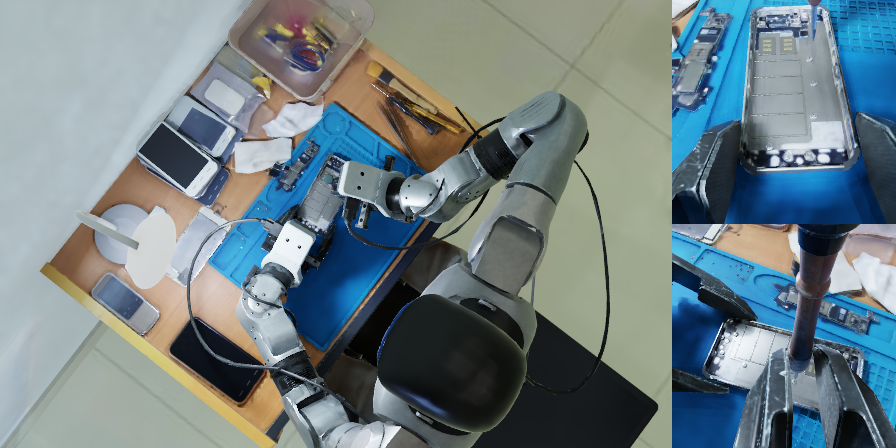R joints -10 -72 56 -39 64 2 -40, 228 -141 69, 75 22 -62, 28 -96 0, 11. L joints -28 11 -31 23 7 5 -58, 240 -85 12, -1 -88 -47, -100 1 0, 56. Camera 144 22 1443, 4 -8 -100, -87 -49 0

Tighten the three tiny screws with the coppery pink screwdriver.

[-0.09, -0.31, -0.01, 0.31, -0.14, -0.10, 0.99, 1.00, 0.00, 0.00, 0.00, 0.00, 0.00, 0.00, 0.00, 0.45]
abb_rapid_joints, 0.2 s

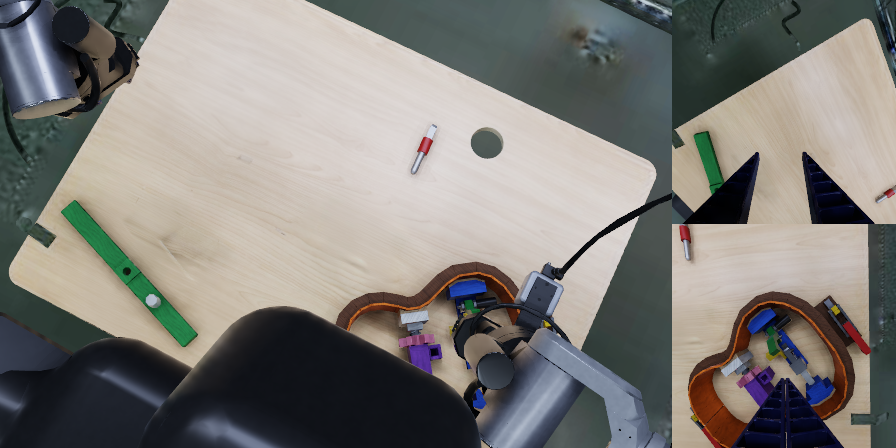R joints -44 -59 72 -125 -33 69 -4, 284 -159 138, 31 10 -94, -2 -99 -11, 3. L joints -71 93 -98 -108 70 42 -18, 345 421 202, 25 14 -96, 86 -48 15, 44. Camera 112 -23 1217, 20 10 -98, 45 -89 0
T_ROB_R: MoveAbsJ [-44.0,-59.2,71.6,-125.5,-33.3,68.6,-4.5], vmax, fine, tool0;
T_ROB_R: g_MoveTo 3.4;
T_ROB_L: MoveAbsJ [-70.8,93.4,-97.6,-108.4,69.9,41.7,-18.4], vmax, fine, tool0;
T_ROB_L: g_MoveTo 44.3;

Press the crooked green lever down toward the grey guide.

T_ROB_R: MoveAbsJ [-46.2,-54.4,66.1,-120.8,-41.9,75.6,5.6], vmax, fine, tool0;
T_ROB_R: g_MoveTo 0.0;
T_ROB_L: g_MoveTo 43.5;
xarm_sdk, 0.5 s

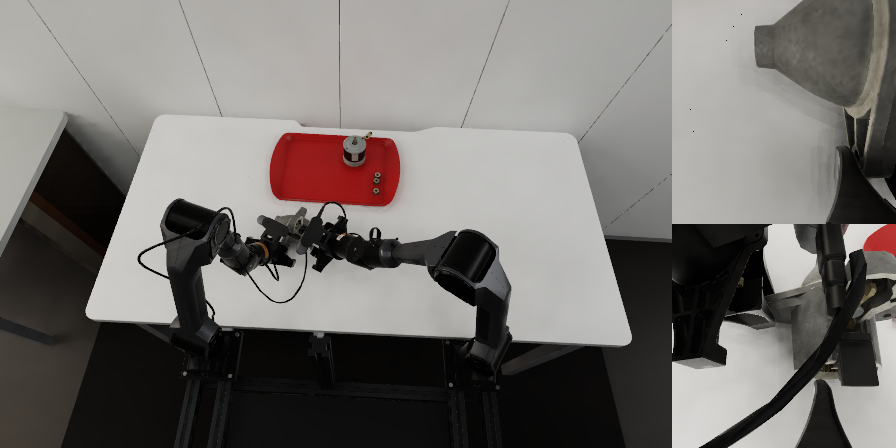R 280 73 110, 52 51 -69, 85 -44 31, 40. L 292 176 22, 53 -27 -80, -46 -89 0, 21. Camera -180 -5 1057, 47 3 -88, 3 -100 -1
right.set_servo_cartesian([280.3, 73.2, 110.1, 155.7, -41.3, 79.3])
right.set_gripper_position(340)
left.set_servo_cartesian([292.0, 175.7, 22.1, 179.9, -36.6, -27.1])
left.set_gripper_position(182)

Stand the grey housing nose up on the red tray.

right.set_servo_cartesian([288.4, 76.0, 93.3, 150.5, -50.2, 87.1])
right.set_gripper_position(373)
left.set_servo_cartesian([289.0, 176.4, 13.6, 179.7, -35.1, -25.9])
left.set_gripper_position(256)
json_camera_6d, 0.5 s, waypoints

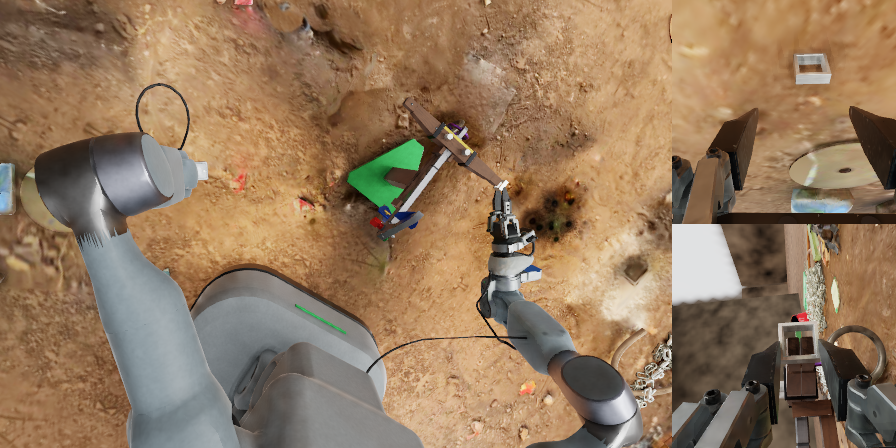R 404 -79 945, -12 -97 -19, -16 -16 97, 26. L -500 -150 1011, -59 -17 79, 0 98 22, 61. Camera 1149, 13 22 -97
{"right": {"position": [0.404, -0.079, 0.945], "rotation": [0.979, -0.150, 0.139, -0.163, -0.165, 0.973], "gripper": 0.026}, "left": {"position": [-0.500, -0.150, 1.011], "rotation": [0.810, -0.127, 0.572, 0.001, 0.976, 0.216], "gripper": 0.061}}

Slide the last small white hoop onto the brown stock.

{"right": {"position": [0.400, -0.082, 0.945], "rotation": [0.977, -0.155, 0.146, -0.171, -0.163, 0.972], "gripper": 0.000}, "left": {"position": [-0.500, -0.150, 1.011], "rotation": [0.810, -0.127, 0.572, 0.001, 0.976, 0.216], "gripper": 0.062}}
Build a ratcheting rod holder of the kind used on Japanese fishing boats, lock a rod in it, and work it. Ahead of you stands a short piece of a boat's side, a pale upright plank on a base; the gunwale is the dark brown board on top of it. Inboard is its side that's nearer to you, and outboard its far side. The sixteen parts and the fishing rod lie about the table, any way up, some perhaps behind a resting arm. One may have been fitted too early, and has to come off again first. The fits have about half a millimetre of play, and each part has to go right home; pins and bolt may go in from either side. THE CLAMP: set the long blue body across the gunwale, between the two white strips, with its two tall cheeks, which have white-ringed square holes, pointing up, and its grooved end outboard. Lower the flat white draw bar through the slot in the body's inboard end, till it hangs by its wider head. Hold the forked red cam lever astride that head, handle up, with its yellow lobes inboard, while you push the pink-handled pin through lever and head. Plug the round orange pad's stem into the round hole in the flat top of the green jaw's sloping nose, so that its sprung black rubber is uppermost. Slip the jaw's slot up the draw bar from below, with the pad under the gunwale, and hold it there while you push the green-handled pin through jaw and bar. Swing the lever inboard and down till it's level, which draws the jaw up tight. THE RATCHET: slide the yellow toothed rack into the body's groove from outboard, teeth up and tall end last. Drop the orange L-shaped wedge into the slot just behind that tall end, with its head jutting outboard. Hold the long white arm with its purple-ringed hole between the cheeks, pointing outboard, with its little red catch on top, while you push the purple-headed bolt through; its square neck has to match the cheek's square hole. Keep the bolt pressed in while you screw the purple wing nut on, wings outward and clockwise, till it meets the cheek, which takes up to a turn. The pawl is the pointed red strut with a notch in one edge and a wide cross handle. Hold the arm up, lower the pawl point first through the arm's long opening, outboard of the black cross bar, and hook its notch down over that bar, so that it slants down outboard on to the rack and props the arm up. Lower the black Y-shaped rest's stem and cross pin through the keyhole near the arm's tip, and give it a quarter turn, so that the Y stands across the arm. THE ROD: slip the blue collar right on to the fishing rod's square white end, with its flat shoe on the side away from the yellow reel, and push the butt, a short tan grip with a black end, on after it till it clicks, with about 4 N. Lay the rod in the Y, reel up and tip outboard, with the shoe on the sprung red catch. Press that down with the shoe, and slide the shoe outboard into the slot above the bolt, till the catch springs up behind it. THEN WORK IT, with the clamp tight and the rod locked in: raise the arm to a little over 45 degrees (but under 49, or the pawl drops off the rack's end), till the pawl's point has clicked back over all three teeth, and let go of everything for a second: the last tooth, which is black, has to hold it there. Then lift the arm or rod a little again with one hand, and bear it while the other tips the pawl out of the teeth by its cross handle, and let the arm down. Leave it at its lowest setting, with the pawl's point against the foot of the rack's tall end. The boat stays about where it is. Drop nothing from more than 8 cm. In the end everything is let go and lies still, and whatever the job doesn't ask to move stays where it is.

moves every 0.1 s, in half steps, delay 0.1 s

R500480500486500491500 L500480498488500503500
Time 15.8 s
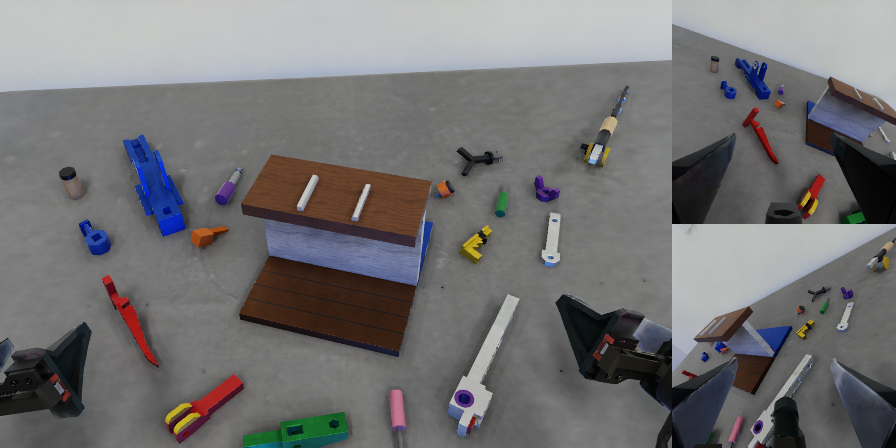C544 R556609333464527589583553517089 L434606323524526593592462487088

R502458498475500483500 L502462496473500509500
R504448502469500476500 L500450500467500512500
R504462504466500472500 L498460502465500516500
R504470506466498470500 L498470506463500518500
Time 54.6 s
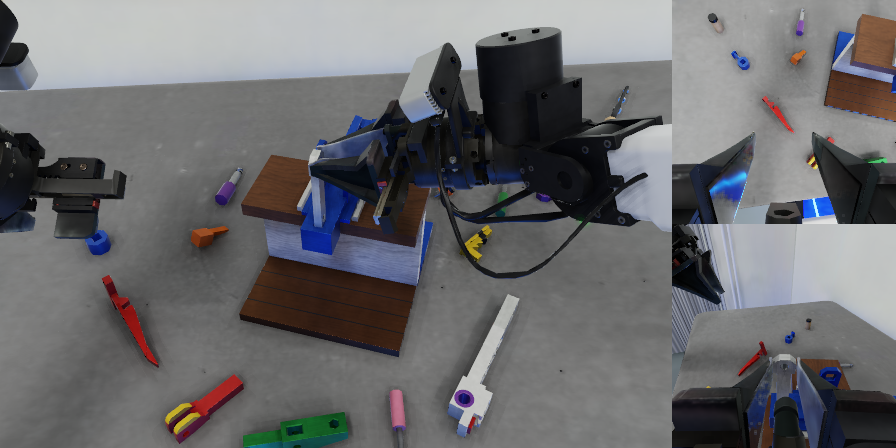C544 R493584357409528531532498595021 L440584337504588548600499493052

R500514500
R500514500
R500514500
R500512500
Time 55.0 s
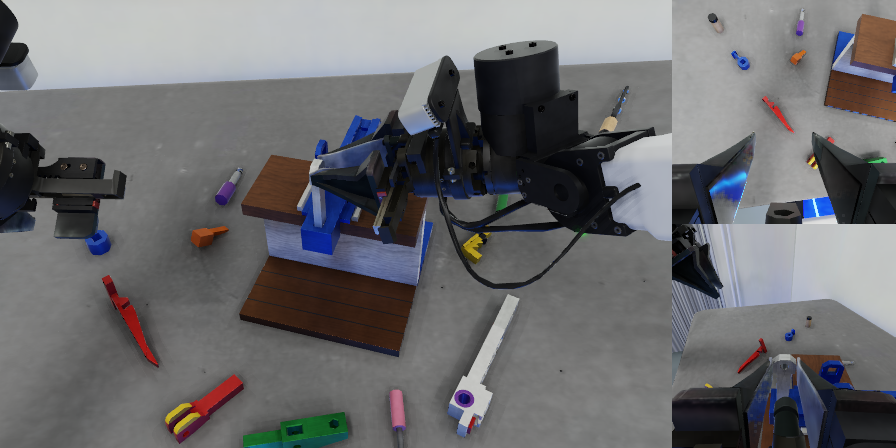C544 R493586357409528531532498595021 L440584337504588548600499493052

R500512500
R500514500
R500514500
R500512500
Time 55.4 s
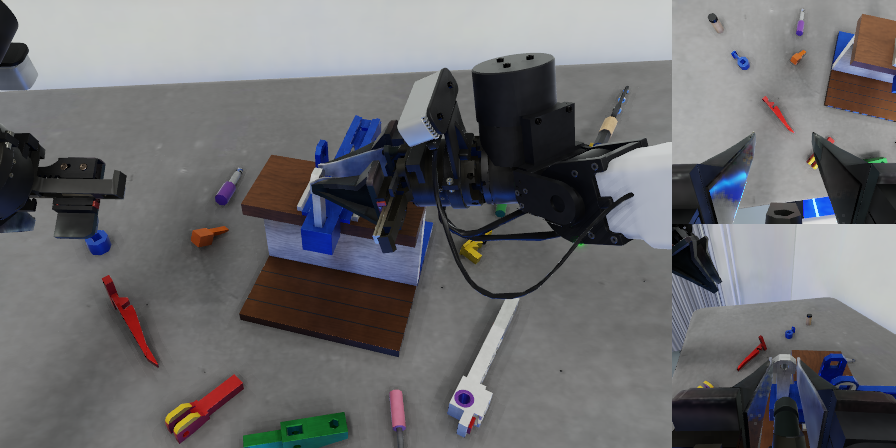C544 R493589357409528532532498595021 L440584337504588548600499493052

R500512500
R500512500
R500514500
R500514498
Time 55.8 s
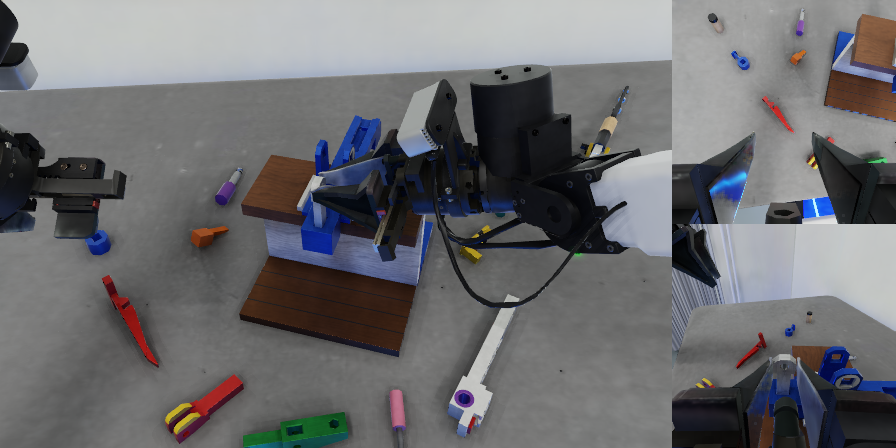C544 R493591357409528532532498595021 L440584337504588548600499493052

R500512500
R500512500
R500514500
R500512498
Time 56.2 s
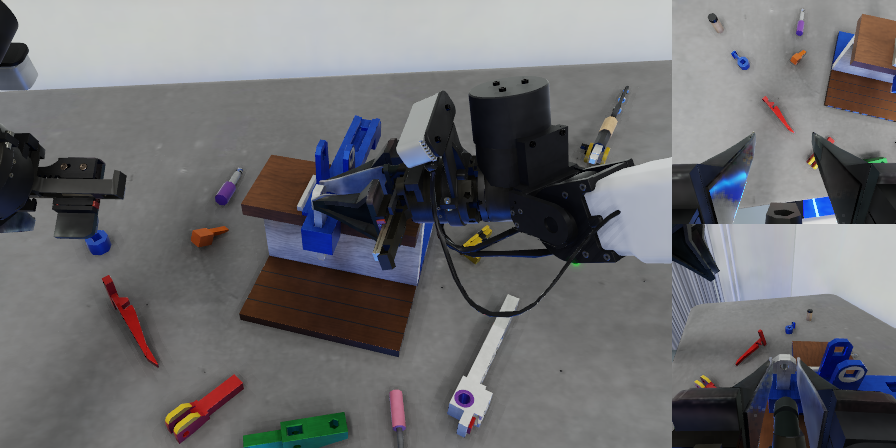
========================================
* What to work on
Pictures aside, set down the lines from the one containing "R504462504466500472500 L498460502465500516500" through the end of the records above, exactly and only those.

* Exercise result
R504462504466500472500 L498460502465500516500
R504470506466498470500 L498470506463500518500
Time 54.6 s
C544 R493584357409528531532498595021 L440584337504588548600499493052

R500514500
R500514500
R500514500
R500512500
Time 55.0 s
C544 R493586357409528531532498595021 L440584337504588548600499493052

R500512500
R500514500
R500514500
R500512500
Time 55.4 s
C544 R493589357409528532532498595021 L440584337504588548600499493052

R500512500
R500512500
R500514500
R500514498
Time 55.8 s
C544 R493591357409528532532498595021 L440584337504588548600499493052

R500512500
R500512500
R500514500
R500512498
Time 56.2 s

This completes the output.